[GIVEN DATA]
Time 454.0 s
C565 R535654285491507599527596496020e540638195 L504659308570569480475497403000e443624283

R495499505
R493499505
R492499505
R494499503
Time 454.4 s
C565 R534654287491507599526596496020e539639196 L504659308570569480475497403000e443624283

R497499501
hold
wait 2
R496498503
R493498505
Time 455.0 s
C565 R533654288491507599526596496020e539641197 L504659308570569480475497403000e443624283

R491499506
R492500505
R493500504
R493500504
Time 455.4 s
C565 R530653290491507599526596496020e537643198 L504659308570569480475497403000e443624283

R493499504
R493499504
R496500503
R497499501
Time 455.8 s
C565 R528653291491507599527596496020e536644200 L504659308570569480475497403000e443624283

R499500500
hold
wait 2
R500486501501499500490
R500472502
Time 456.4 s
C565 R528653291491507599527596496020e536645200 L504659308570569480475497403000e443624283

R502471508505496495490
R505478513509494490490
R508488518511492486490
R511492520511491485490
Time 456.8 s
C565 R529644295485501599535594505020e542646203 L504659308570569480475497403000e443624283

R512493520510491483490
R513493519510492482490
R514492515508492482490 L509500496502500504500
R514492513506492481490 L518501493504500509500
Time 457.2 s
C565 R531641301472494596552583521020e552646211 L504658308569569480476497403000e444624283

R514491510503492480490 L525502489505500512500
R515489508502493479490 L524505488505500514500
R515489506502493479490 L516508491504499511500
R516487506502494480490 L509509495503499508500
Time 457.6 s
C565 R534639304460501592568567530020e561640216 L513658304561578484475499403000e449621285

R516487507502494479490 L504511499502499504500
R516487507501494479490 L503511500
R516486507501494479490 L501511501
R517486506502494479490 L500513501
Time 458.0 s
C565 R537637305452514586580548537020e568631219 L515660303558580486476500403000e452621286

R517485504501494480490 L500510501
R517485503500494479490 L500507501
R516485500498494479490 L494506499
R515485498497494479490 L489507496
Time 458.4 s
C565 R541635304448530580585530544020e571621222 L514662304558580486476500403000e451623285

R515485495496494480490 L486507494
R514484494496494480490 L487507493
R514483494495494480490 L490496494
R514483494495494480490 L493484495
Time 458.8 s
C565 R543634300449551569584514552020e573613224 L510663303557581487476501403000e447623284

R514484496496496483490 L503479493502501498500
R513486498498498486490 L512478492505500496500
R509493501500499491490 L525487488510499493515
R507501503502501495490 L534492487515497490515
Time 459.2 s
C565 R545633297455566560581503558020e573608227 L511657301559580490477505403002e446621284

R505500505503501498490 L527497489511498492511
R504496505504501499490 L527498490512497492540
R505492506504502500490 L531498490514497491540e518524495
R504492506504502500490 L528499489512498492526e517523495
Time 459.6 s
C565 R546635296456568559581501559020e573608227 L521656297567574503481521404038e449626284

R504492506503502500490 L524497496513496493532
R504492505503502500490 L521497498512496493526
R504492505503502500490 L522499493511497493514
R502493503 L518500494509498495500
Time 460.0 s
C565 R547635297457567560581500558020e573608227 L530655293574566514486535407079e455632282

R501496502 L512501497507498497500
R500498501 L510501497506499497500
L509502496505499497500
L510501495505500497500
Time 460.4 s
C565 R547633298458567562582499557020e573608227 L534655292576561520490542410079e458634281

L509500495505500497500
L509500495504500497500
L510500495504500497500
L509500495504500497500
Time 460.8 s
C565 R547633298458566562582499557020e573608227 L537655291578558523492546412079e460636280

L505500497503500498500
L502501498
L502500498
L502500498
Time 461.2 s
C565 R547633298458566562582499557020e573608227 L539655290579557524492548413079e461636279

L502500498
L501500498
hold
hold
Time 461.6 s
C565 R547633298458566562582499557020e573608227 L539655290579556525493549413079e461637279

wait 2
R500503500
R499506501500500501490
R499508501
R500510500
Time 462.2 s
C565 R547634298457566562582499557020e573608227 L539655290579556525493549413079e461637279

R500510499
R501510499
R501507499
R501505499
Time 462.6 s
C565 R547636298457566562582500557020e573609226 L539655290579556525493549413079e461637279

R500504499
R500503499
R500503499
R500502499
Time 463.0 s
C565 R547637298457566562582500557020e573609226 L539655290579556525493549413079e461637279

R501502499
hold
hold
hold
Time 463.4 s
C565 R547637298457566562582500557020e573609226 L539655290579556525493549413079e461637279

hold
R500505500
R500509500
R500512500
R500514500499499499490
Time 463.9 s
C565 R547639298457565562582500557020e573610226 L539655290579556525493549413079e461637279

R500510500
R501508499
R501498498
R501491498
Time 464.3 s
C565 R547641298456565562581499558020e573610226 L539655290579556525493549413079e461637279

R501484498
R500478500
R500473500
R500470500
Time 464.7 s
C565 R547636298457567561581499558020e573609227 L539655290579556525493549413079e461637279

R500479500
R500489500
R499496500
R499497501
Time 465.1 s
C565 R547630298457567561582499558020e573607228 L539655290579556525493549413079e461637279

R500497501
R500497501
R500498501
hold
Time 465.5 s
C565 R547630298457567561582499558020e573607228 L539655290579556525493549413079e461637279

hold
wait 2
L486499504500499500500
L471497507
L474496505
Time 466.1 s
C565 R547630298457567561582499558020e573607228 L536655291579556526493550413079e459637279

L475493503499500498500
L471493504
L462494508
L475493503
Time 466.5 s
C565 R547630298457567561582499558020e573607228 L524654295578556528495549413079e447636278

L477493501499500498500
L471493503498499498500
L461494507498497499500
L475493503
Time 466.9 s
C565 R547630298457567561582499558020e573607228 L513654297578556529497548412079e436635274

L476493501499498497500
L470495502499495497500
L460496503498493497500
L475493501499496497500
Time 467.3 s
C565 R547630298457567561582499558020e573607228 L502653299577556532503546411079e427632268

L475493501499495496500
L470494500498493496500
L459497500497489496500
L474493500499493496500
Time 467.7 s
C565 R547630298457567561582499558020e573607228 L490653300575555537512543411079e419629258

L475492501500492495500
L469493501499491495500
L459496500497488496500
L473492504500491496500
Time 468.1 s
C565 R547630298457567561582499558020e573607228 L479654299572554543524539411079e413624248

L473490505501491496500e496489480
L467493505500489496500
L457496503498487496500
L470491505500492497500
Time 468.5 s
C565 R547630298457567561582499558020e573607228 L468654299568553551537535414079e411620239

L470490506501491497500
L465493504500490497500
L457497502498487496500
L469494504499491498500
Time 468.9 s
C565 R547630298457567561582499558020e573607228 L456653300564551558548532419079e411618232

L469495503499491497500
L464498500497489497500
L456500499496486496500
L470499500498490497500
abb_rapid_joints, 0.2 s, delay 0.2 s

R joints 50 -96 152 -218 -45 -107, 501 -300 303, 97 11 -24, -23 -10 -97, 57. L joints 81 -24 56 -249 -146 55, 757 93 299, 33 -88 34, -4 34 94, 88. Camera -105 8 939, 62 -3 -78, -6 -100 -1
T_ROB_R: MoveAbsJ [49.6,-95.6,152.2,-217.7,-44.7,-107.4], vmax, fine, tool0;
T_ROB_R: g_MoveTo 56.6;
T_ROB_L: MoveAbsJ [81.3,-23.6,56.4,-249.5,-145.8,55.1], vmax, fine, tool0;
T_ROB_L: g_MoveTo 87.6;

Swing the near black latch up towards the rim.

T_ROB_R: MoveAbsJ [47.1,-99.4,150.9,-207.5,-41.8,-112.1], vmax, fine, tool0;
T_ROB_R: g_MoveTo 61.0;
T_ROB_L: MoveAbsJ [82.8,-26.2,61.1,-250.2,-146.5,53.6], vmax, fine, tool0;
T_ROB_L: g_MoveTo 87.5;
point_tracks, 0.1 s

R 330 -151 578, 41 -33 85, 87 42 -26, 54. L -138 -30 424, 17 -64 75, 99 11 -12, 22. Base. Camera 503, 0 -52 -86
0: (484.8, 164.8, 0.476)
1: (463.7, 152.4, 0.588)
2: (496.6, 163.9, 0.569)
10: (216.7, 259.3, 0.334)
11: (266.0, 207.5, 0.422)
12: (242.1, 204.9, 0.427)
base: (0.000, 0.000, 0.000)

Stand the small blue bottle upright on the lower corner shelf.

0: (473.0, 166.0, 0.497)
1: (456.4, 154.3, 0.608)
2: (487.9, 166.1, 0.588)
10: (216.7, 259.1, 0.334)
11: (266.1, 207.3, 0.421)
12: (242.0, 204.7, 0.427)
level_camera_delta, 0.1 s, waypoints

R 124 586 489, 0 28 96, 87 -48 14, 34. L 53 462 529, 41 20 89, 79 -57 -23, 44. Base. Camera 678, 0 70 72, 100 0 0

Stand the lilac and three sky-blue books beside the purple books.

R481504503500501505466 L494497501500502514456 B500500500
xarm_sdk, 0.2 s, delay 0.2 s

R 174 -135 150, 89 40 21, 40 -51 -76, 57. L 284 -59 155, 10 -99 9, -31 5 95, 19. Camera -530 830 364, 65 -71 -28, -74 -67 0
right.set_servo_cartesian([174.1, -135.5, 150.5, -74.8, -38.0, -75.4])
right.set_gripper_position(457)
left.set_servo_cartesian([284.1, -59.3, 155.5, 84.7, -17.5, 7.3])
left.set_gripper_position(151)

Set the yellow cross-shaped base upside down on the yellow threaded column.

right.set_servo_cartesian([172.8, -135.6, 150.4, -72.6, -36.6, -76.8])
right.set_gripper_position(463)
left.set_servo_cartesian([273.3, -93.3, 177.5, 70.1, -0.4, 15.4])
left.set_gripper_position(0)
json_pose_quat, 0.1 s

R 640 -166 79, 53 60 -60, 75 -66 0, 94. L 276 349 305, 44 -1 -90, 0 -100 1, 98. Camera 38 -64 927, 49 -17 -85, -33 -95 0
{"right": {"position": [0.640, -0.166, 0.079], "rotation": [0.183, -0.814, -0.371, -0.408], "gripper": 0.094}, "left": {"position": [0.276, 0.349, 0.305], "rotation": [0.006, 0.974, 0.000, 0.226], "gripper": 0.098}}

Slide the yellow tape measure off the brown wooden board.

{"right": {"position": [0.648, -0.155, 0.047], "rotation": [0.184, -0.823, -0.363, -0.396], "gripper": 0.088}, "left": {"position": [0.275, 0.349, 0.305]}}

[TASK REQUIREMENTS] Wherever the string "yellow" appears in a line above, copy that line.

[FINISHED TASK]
Set the yellow cross-shaped base upside down on the yellow threaded column.
Slide the yellow tape measure off the brown wooden board.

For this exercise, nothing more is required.